Insulin resistance induced by hyperinsulinemia coincides with a persistent alteration at the insulin receptor tyrosine kinase domain.

Autor: Karyn J Catalano, Betty A Maddux, Jaroslaw Szary, Jack F Youngren, Ira D Goldfine, Fred Schaufele
Jazyk: angličtina
Rok vydání: 2014
Předmět:
Zdroj: PLoS ONE, Vol 9, Iss 9, p e108693 (2014)
Druh dokumentu: article
ISSN: 1932-6203
DOI: 10.1371/journal.pone.0108693
Popis: Insulin resistance, the diminished response of target tissues to insulin, is associated with the metabolic syndrome and a predisposition towards diabetes in a growing proportion of the worldwide population. Under insulin resistant states, the cellular response of the insulin signaling pathway is diminished and the body typically responds by increasing serum insulin concentrations to maintain insulin signaling. Some evidence indicates that the increased insulin concentration may itself further dampen insulin response. If so, insulin resistance would worsen as the level of circulating insulin increases during compensation, which could contribute to the transition of insulin resistance to more severe disease. Here, we investigated the consequences of excess insulin exposure to insulin receptor (IR) activity. Cells chronically exposed to insulin show a diminished the level of IR tyrosine and serine autophosphorylation below that observed after short-term insulin exposure. The diminished IR response did not originate with IR internalization since IR amounts at the cell membrane were similar after short- and long-term insulin incubation. Förster resonance energy transfer between fluorophores attached to the IR tyrosine kinase (TK) domain showed that a change in the TK domain occurred upon prolonged, but not short-term, insulin exposure.

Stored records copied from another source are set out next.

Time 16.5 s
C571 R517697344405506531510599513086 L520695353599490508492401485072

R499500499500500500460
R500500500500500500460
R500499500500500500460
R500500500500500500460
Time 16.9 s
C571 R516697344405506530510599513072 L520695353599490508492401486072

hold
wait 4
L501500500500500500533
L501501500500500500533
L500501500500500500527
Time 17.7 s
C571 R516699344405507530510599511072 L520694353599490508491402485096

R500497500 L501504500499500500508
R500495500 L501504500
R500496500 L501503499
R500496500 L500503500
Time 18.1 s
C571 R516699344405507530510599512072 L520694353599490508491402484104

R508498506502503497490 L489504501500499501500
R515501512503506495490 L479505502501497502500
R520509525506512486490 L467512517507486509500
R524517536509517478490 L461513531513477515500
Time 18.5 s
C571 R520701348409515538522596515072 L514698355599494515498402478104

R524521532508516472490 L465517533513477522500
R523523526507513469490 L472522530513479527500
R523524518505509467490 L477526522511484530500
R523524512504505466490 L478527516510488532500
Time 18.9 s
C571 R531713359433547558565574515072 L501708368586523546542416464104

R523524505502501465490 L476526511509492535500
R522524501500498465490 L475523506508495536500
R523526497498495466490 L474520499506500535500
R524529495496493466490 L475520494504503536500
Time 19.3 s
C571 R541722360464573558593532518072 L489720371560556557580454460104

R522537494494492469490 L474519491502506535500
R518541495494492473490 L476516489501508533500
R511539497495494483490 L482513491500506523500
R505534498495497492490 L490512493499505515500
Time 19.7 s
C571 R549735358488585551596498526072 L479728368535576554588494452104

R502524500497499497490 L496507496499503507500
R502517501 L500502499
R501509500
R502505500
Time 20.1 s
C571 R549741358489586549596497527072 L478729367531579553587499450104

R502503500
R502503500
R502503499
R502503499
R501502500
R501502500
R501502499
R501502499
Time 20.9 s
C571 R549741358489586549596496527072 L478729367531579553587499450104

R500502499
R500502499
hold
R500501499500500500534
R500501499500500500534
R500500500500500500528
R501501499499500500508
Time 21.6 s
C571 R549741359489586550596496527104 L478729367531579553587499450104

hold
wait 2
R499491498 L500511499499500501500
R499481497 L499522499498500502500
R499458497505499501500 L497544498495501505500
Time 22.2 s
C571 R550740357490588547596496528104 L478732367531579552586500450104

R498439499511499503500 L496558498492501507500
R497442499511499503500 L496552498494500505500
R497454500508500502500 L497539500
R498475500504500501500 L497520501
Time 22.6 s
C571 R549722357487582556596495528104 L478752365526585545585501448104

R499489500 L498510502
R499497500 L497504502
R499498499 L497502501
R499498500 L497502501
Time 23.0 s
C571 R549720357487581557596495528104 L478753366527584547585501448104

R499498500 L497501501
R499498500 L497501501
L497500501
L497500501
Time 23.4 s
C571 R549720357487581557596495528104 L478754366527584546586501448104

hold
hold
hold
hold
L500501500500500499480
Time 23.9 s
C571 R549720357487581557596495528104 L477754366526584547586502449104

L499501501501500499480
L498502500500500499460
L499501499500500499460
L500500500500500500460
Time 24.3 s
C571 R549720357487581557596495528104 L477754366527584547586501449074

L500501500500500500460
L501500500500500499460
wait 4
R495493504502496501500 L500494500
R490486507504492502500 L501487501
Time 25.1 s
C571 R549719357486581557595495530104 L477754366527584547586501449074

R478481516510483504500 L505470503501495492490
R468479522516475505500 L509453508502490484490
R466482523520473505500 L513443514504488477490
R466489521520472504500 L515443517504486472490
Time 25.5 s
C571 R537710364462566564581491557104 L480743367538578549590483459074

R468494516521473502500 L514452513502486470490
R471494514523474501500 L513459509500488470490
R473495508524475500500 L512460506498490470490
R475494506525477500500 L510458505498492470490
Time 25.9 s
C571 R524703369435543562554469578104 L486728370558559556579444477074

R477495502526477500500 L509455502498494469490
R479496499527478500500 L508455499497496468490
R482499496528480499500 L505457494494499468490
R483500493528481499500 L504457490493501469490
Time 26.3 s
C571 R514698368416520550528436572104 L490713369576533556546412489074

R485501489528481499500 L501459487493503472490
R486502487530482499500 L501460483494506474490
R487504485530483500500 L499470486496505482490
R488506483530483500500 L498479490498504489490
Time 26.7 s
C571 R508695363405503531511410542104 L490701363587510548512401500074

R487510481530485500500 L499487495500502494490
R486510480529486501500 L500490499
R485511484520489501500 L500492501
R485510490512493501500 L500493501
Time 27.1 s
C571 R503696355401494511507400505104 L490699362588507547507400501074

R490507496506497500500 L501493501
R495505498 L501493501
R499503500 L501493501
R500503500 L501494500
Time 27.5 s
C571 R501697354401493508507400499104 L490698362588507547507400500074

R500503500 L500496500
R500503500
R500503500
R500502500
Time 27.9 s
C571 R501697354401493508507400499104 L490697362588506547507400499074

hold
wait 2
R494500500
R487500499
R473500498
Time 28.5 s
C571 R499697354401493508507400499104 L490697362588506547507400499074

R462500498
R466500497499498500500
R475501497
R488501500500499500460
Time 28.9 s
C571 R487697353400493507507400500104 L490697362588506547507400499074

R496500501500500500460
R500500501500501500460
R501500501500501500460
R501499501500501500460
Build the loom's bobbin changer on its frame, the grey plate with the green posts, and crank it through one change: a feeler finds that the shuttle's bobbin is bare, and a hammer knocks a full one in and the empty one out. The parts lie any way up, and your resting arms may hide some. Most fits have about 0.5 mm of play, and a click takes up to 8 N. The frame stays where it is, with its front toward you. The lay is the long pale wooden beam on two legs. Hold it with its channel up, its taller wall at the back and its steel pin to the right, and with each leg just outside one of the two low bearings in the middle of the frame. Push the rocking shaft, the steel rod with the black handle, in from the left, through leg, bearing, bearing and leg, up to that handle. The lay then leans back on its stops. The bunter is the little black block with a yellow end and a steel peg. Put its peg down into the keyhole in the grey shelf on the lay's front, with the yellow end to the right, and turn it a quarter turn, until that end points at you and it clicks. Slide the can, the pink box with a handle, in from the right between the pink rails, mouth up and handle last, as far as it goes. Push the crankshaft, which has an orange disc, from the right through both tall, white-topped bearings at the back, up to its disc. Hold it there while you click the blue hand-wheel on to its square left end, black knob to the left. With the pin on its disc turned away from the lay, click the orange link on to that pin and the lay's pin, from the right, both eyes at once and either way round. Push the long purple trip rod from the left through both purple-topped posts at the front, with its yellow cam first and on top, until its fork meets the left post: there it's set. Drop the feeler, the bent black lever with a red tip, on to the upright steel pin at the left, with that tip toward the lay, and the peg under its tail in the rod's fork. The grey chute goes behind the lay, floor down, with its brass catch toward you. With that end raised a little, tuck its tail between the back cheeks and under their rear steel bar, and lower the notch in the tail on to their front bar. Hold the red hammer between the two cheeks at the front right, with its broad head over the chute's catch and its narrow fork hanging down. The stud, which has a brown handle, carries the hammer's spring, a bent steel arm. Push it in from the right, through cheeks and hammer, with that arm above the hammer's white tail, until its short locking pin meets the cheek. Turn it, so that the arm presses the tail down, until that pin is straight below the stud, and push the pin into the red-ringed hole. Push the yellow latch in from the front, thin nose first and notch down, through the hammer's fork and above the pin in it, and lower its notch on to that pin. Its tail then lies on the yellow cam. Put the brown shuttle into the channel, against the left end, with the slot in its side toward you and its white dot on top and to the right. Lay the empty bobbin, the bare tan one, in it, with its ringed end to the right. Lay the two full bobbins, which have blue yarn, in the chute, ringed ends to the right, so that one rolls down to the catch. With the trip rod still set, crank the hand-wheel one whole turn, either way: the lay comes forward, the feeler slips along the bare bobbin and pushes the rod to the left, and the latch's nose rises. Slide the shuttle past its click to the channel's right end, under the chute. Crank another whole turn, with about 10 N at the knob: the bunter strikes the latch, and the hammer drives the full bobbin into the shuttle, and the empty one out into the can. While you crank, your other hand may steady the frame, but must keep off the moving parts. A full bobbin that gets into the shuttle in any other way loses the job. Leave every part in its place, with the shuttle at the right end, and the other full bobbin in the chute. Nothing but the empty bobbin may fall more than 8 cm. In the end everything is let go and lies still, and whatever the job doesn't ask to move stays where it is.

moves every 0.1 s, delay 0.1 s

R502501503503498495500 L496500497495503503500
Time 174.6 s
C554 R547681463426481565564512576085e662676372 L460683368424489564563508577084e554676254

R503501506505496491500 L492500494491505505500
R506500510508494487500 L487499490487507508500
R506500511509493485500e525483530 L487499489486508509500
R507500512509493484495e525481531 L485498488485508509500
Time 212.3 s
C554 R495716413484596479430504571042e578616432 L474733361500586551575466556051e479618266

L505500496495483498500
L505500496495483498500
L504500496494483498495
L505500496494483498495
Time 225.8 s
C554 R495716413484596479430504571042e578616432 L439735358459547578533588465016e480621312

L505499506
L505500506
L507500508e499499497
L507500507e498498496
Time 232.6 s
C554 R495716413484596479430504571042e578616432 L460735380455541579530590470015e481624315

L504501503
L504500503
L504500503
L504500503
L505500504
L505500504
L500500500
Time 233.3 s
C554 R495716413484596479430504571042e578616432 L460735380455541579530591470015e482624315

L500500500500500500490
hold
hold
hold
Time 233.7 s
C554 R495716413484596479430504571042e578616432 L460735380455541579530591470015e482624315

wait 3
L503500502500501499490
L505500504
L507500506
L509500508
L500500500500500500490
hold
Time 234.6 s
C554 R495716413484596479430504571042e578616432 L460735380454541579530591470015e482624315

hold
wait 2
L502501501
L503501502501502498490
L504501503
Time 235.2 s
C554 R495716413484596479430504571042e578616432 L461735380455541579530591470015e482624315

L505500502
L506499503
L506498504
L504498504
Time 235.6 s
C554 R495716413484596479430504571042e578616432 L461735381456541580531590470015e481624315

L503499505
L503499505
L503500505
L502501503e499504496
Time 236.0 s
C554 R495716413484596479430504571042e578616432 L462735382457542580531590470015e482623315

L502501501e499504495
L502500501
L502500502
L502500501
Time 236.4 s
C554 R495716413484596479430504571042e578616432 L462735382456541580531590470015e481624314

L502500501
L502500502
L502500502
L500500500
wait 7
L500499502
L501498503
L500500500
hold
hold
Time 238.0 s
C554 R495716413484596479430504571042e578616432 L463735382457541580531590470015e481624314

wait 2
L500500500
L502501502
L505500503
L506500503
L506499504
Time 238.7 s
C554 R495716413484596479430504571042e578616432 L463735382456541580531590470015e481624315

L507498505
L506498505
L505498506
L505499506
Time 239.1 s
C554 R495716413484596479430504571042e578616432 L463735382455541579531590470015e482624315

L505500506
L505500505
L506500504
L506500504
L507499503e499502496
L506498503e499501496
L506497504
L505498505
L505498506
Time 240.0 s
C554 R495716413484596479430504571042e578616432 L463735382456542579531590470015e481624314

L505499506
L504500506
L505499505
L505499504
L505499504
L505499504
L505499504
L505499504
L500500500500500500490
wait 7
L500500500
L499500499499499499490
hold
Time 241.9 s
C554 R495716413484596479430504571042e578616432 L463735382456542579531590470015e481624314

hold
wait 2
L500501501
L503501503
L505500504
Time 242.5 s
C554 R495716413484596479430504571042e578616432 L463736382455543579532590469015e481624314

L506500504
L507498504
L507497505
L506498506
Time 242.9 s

Even though the altered 'insulin refractory' IR TK FRET and IR autophosphorylation levels returned to baseline (non-stimulated) levels after wash-out of the original insulin stimulus, subsequent short-term exposure to insulin caused immediate re-establishment of the insulin-refractory levels. This suggests that some cell-based 'memory' of chronic hyperinsulinemic exposure acts directly at the IR. An improved understanding of that memory may help define interventions to reset the IR to full insulin responsiveness and impede the progression of insulin resistance to more severe disease states.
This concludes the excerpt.